Codorus Valley Bancorp, Inc. Reports Earnings for the Quarter and Year Ended December 31, 2017

YORK, Pa., Jan. 18, 2018 (GLOBE NEWSWIRE) -- Codorus Valley Bancorp, Inc. (Codorus Valley, or the Corporation) (NASDAQ:CVLY), parent company of PeoplesBank, a Codorus Valley Company (PeoplesBank), today announced net income available to common shareholders (earnings) of $1.5 million or $0.17 per share basic and diluted, for the three months ended December 31, 2017, as compared to earnings of $3.8 million or $0.44 per share basic and $0.43 per share diluted, for the three months ended December 31, 2016. For the year ended December 31, 2017, the Corporation earned $12.0 million or $1.35 per share basic and $1.34 per share diluted, compared to $13.1 million or $1.49 per share basic and $1.48 per share diluted for the year ended December 31, 2016. The decrease in net income and earnings per share, for the quarter and year, was primarily the result of a $2.8 million reduction in the net deferred tax asset value due to the new corporate tax rate of 21 percent enacted as part of the Tax Cuts and Jobs Act.

Chairman, President and CEO Larry J. Miller commented, “Thanks to the outstanding efforts of our dedicated associates, the continued support of our shareholders, and the loyalty of our clients, 2017 was yet another year of strong performance for Codorus Valley Bancorp, Inc. and PeoplesBank.

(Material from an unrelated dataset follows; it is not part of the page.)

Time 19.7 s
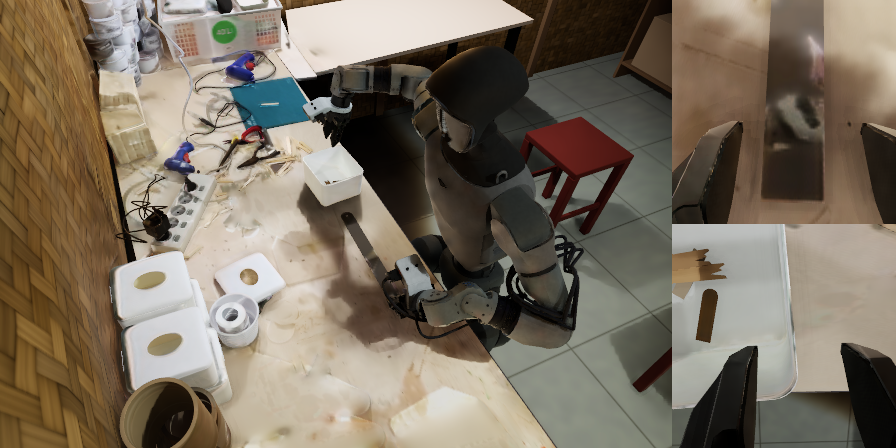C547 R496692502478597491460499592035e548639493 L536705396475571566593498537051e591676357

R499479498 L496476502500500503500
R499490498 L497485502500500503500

Excluding the impact of the reduction in net deferred tax assets, net income for the year would have been $14.8 million, which represents an increase of 13 percent year over year. Our total loans and deposits both grew 10 percent year over year, with non-interest bearing deposits growing by more than 22 percent year over year.”

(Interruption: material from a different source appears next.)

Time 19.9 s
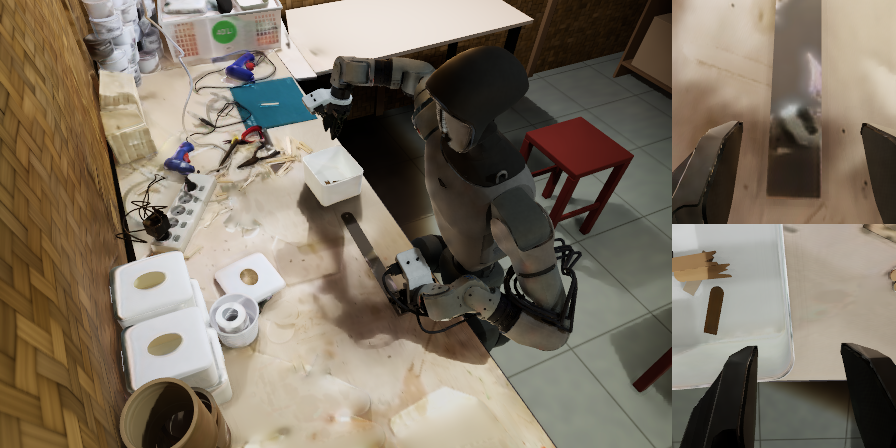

Miller added, “Looking ahead to 2018, our Board of Directors, Leadership Team, and associates will be focused diligently on carrying out our strategic initiatives and maximizing opportunities that will enhance long-term shareholder and franchise value.”

The Corporation’s net interest income for the three months ended December 31, 2017 was $15.6 million, an increase of $1.6 million or 11 percent when compared to the net interest income of $14.0 million for the same period in 2016. For the full year of 2017, net interest income was $59.5 million, reflecting an increase of $6.0 million or 11 percent compared to $53.6 million for 2016. The Corporation’s net interest margin was 3.84 percent for the full year 2017, a decrease from the net interest margin of 3.89 percent for the same period in 2016.

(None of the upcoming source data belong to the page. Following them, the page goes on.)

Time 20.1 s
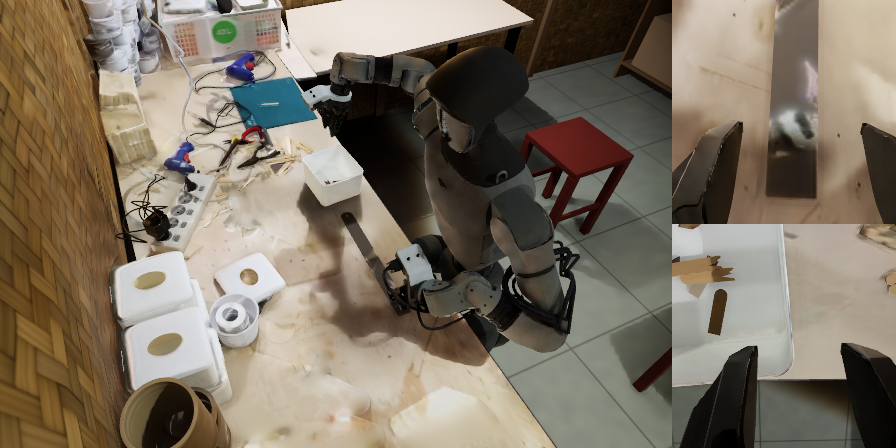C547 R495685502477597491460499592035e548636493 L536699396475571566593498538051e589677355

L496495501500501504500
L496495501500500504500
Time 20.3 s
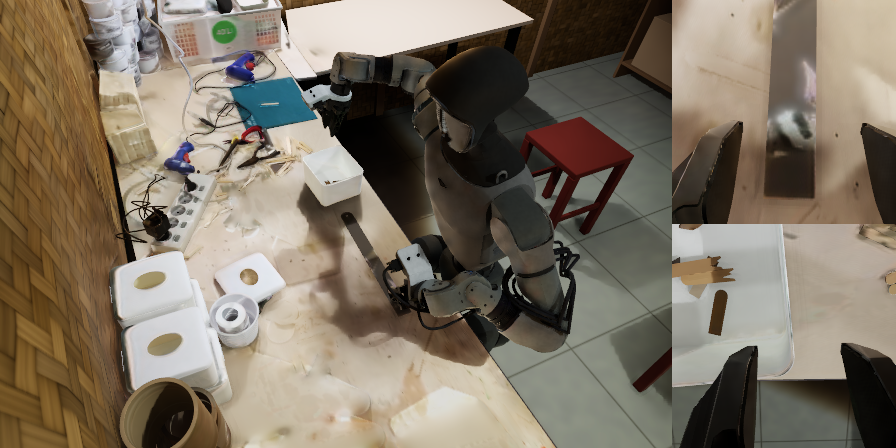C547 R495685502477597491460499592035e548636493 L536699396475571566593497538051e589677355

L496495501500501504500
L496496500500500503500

The provision for loan losses for the three months ended December 31, 2017 and 2016 was $600,000. For the full year of 2017, the provision for loan losses was $4.2 million compared to $3.0 million for the same period in 2016. The increased provision for 2017 was a result of an increase in net-charge-offs in the Corporation’s builder and developer portfolio and due to the substantial commercial loan growth produced for the year. The allowance for loan losses to total loans at December 31, 2017 was 1.19 percent compared to 1.18 percent as of December 31, 2016.

Noninterest income, excluding gain on sales of investment securities, for the three months ended December 31, 2017 was $3.2 million, an increase of 21 percent compared to noninterest income of $2.6 million during the same period of 2016. For the full year of 2017, noninterest income, excluding gain on sales of investment securities, was $11.4 million, an increase of 16 percent compared to $9.8 million for the same period in 2016. The increase in noninterest income, excluding gain on sales of investment securities, was attributed primarily to increases in gains on sales of loans, service charges on deposit accounts, wealth management income, and income from bank owned life insurance. There were no gains on sales of investment securities for the fourth quarter of 2017 or 2016. Gain on sales of investment securities decreased $115,000 for the full year of 2017 in comparison to 2016.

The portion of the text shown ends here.